The American psyche is plagued by prejudiced propaganda. Violent male-driven misogyny, antisemitic conspiracies, and anti-minority brainwashing repeatedly burrows itself within our society. With the proliferation of the internet, these bigoted worldviews are amplified, accelerating at an alarming pace.
Extremism scholars Cynthia Miller-Idriss and Bill Braniff of PERIL join Jen to discuss this hatred’s devastating and long-term ramifications. For example, on March 12th, Ayman Mohamad Ghazali drove a car into a Michigan synagogue in retaliation to Israel’s strikes in Lebanon killing his family members. As Braniff explains, with the federal government cutting many of the departments focusing on prevention, this type of violence is likely to increase.
Bill Braniff is the Executive Director of the Polarization and Extremism Research & Innovation Lab (PERIL) at American University. Previously, he served as Director of the University of Maryland’s National Consortium for the Study of Terrorism and Responses to Terrorism (START).

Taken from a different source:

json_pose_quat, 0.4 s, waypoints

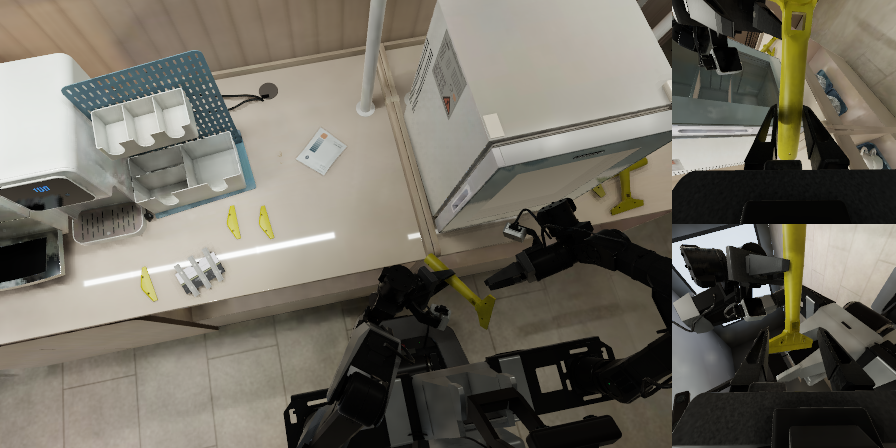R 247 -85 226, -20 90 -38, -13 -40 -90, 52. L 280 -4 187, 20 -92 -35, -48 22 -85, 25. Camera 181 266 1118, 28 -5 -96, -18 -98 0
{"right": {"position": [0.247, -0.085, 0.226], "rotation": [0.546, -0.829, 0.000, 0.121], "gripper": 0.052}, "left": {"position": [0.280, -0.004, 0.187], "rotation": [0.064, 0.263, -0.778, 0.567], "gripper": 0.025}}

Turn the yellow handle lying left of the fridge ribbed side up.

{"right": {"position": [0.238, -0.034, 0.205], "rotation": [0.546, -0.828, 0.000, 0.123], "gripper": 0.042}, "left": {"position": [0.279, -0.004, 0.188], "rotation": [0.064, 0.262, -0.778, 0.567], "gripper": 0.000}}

Dr. Cynthia Miller-Idriss is a sociologist and professor in the School of Public Affairs and in the School of Education, and is the founding director of the Polarization and Extremism Research & Innovation Lab (PERIL).

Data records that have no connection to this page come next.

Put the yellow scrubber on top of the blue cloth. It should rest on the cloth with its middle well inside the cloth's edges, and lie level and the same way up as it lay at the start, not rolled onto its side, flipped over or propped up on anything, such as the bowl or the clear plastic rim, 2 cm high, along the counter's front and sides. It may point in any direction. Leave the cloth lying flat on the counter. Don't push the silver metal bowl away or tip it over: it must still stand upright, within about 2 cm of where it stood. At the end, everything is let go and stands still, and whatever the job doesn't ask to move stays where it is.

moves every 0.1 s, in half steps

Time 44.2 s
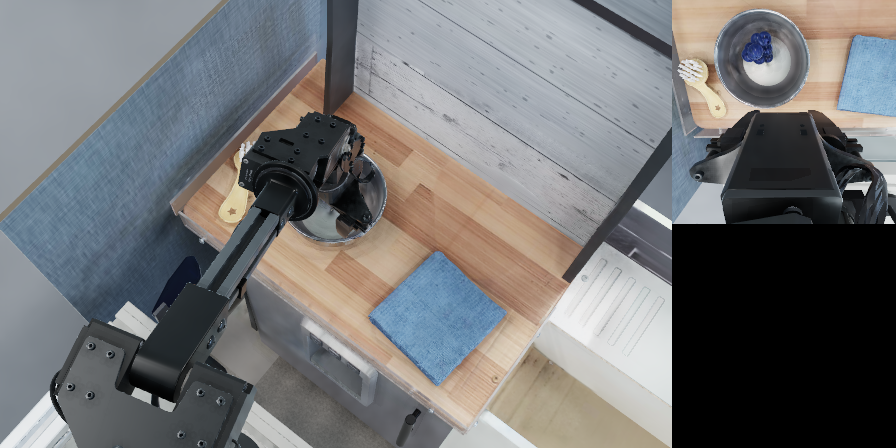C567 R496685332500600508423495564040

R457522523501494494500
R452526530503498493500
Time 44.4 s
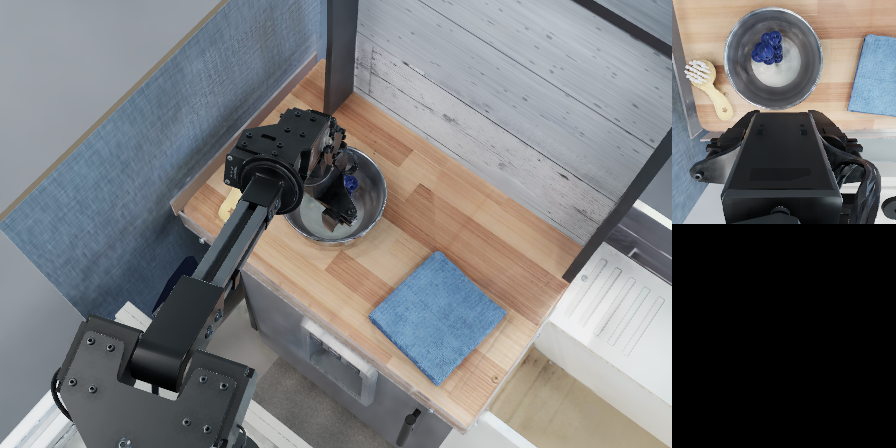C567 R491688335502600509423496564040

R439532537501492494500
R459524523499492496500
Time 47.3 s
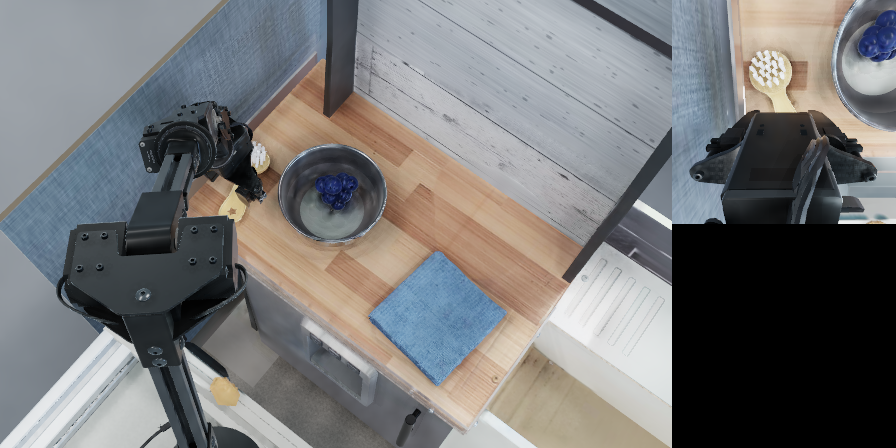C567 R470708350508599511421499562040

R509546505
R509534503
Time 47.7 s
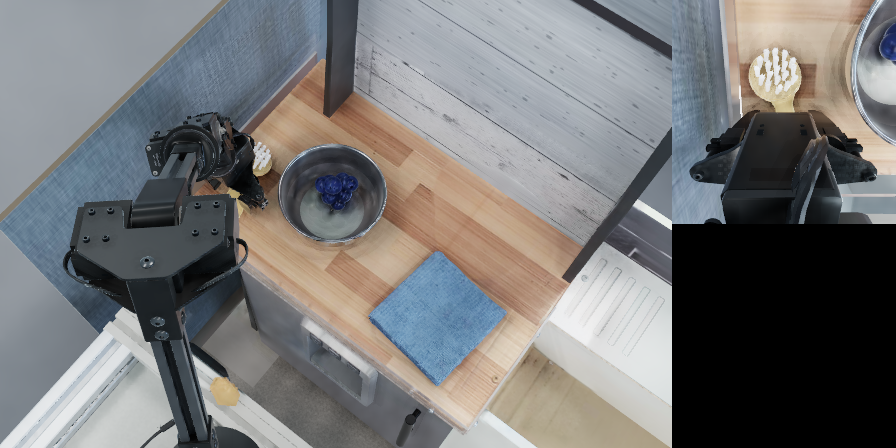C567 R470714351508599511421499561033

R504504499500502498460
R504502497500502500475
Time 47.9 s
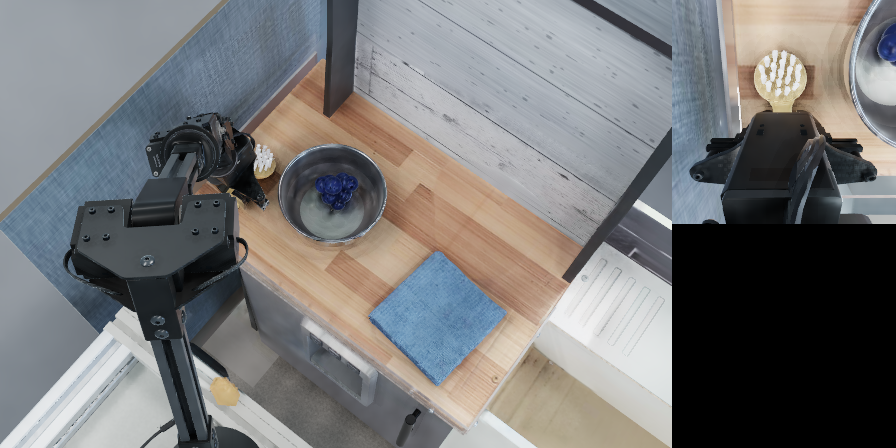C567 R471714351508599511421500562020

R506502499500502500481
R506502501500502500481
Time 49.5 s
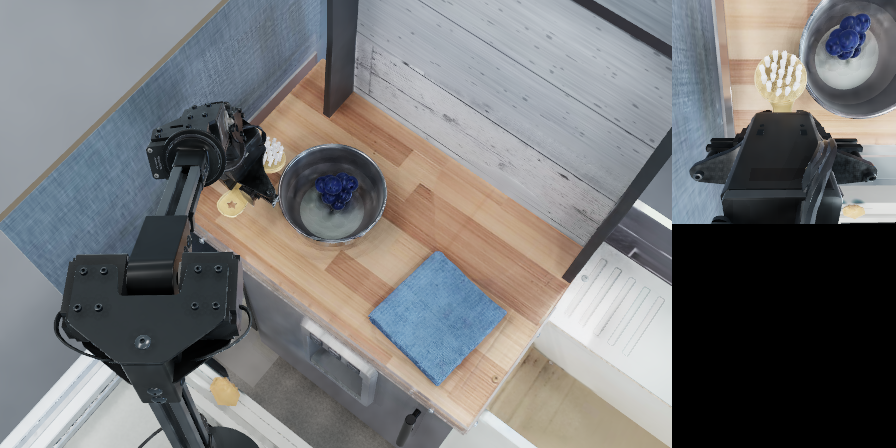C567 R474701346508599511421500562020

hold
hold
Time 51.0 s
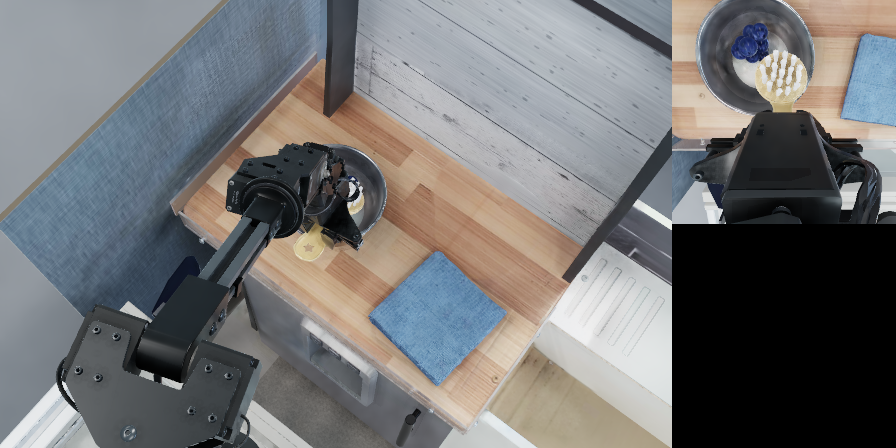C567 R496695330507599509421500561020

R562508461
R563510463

The following transcript has been edited for formatting purposes.
Jen Rubin
Hi, this is Jen Rubin, Editor-in-Chief of The Contrarian. I am delighted to have Bill Braniff and Cynthia Miller-Idriss, both from PERIL. Welcome!
Cynthia Miller-Idriss
Thanks, Jen. Good to see you.
Jen Rubin
Good to see you both. Cynthia, you are in Germany on your book tour. Tell us what the reaction to your book is, Man Up, which is essentially about male toxicity and its relationship to violent extremism. Has the reaction in Germany been different than in America?
Cynthia Miller-Idriss
Yeah, it’s really interesting. So, I, have been really surprised in general by the reaction to the book tour. I’m wrapping up here with three, cities in Germany, and then to Stockholm, and in two of those places, the venue is not big enough, one has moved to a larger venue. I mean, it’s… there’s a lot of public interest, I would say, and I’ll be doing some government briefings in both places as well. So, I think there’s a ton of interest, a lot of, including in a high school here as well, like, just at every level, of, you know, parents, the public. in German and in English events on Sunday afternoons and on weekday evenings, which is really amazing.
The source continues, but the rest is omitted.